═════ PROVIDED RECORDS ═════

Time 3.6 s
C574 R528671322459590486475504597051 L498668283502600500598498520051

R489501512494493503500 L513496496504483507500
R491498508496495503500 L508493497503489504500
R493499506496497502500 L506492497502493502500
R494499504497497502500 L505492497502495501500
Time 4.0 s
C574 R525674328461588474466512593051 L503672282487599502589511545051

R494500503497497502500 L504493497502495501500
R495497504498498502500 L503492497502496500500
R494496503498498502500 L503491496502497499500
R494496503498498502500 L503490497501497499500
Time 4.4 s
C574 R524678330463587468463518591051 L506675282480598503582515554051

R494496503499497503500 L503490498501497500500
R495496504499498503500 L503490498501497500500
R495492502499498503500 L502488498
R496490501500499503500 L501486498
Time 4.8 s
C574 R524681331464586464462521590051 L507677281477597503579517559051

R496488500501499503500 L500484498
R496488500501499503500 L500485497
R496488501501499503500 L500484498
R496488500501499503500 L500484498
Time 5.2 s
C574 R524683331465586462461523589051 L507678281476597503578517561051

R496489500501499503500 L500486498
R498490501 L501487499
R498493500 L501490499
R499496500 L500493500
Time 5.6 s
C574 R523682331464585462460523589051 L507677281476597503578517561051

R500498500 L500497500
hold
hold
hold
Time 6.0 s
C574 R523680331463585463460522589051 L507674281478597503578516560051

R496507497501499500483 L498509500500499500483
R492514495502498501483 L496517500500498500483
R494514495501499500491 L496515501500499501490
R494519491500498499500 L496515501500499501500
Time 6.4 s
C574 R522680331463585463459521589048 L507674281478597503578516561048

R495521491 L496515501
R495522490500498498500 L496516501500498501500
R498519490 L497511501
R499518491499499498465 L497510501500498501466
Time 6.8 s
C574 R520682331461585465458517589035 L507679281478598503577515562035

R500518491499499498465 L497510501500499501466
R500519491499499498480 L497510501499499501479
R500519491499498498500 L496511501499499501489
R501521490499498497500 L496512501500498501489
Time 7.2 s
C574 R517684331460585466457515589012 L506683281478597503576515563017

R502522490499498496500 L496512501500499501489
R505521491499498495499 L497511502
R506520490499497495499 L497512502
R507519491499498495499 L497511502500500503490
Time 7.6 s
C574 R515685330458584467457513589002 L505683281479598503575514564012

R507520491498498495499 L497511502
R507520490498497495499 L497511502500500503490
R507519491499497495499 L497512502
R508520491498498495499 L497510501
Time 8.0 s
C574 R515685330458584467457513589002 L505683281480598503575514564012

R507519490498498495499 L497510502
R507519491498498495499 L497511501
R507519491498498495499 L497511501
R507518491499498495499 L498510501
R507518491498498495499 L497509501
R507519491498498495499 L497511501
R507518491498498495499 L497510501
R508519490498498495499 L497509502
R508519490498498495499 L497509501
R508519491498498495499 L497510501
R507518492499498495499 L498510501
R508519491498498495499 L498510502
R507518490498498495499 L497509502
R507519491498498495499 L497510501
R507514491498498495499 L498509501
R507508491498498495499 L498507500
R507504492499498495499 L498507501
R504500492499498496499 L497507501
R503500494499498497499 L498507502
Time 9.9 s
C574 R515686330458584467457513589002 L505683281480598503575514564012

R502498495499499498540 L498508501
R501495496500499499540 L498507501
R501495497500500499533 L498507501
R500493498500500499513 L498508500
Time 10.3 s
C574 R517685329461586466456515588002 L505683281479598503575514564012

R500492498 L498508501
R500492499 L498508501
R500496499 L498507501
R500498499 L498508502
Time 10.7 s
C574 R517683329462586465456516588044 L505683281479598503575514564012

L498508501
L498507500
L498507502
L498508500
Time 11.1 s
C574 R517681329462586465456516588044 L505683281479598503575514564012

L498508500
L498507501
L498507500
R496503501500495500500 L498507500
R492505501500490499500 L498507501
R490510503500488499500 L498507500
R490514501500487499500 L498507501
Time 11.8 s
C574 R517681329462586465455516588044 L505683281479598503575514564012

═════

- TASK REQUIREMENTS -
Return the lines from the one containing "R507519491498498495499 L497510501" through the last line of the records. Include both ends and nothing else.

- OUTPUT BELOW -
R507519491498498495499 L497510501
R507514491498498495499 L498509501
R507508491498498495499 L498507500
R507504492499498495499 L498507501
R504500492499498496499 L497507501
R503500494499498497499 L498507502
Time 9.9 s
C574 R515686330458584467457513589002 L505683281480598503575514564012

R502498495499499498540 L498508501
R501495496500499499540 L498507501
R501495497500500499533 L498507501
R500493498500500499513 L498508500
Time 10.3 s
C574 R517685329461586466456515588002 L505683281479598503575514564012

R500492498 L498508501
R500492499 L498508501
R500496499 L498507501
R500498499 L498508502
Time 10.7 s
C574 R517683329462586465456516588044 L505683281479598503575514564012

L498508501
L498507500
L498507502
L498508500
Time 11.1 s
C574 R517681329462586465456516588044 L505683281479598503575514564012

L498508500
L498507501
L498507500
R496503501500495500500 L498507500
R492505501500490499500 L498507501
R490510503500488499500 L498507500
R490514501500487499500 L498507501
Time 11.8 s
C574 R517681329462586465455516588044 L505683281479598503575514564012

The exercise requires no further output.